Freshman, Camped Outside of AMR I, Didn’t Get the Memo

Paris Valentino ‘24 has been camped outside of AMR I for the past two weeks. The Black and Blue Jay had an exclusive interview with this interesting character that explores why the hell she came to campus.

“So why have you been camping outside of AMR I for the past 10 days?” our reporter asked Paris. 

Glamping,” she corrected (a term for glamorous camping, we’re told). “I drove all the way out here from Beverly Hills in my cherry red, holographic RV with my driver Antonio. When we finally got here, it was empty… I figured the other freshmen were off doing their orientation but I decided to skip that nonsense. I’m already so oriented — I traveled the Sahara desert with no one except Antonio as my guide… and four camels… and our royal entourage.” 

“So what have you been up all this time?” our reporter asked.

Paris flipped her silver hair. “I’ve been quite busy, even though I can’t get good internet out here for classes. There’s so much to do when you’re well-to-do. I always start my days with my 40 step Korean skincare routine and hour-long meditation. Then, I get one of Antonio’s world-famous deep tissue massages while I absorb my caviar avocado toast through an IV. By then it’s at least 1 PM and I’m ready for my daily African snail breeding and instructing Antonio on painting my latest masterpiece; can’t ruin my nails, of course.”
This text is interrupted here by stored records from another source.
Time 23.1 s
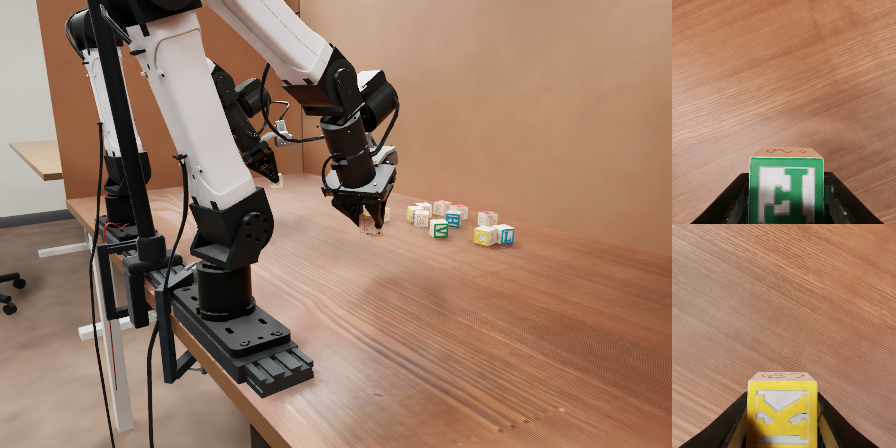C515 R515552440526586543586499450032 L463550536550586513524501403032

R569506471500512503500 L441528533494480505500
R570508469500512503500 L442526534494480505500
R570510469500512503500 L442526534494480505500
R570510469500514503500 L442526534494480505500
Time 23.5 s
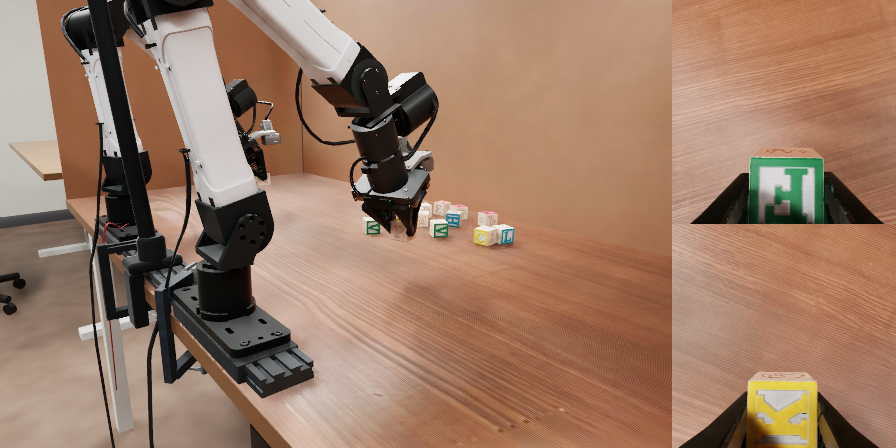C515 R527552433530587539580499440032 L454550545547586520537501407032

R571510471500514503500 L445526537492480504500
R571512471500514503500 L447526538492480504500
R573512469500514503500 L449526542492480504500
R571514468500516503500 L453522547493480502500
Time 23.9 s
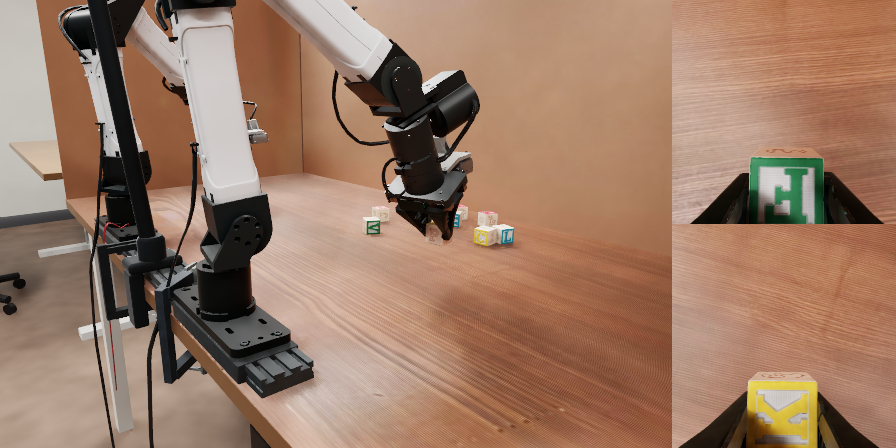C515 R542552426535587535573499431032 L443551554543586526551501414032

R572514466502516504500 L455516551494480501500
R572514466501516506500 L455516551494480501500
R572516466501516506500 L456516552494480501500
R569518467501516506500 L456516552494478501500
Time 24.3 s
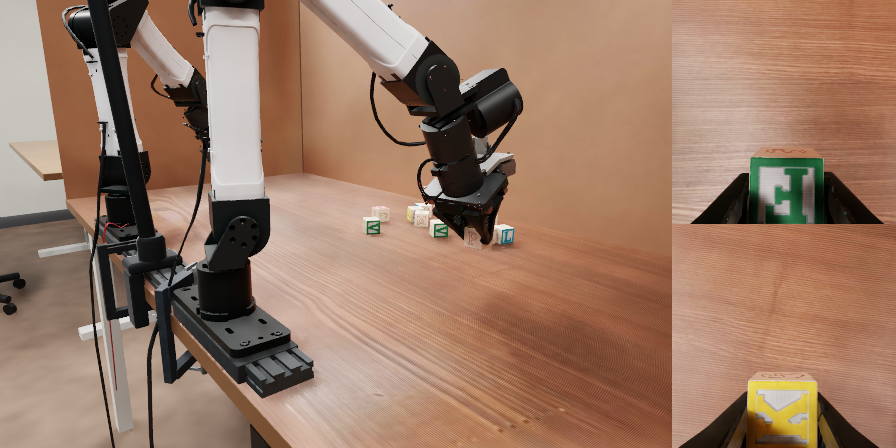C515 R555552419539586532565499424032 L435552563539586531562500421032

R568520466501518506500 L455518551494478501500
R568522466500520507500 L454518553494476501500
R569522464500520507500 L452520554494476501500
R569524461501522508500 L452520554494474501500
By this point, we were thoroughly confused and asked this specimen if she was aware of the viral pandemic ravaging the world.

“Oh, you mean the Tik Tok dance? Of course!” Paris started dancing incoherently as our reporter watched on in horror. 

“No, I mean the disease.. The Coronavirus, the reason everyone around here is wearing masks.” 

“Oh, you mean the new designer? I love him! He’s quite prolific; I ordered 10 masks myself, they should be arriving any day now!” Paris clapped her hands together excitedly.

“Surely you must know, there has been a global pandemic going on for the past six months! The whole world has been affected!” 

Paris narrowed her eyes. “But Antonio hasn’t informed me! And my parents have been on a year long mountain calligraphy expedition in France! How could this be?!” Antonio looked fearfully on. 

At this moment, the pile of Valentino’s Valentino heels in the corner shifted and a tall, dark man emerged. “Anthony! My love, there you are!” Paris smooched his cheek. “This is my wittle wolfie poo,” she told us. “We met at a Baltimore high society party last week. Did you know about this COMID?” 

Anthony looked tired. “Yeah, that’s what we were tested for at that party. It’s obviously a hoax created by radical peoples but it’s been all over the news for months.” 

“I don’t read the news, it’s #toxic,” Paris glared. “I thought the test was just a drug test!” She let out a single cough. 

Our reporter slowly backed away and out of the RV. He heard Anthony asking Paris, “Isn’t the pandemic why you make Antonio do everything for you? He cooks, he cleans, he gives us back rubs… he gave me… other rubs, too.” 

“No, it’s because I can’t be bothered. I have much more important things to attend to like working on my Pyramid Scheme and attending essential oil masterclasses.”  

That was the last we heard from Paris Valentino. It has been rumoured that a campus security guard finally spotted the RV and asked her to leave. Naturally, Paris refused, partially because Antonio had disappeared and she didn’t know how to drive. She was reportedly last seen entering the clock tower in a hurry.

On a completely unrelated note, we would like to congratulate newlyweds Antonio and Anthony on their happy marriage. You truly inspire us in these lonely times.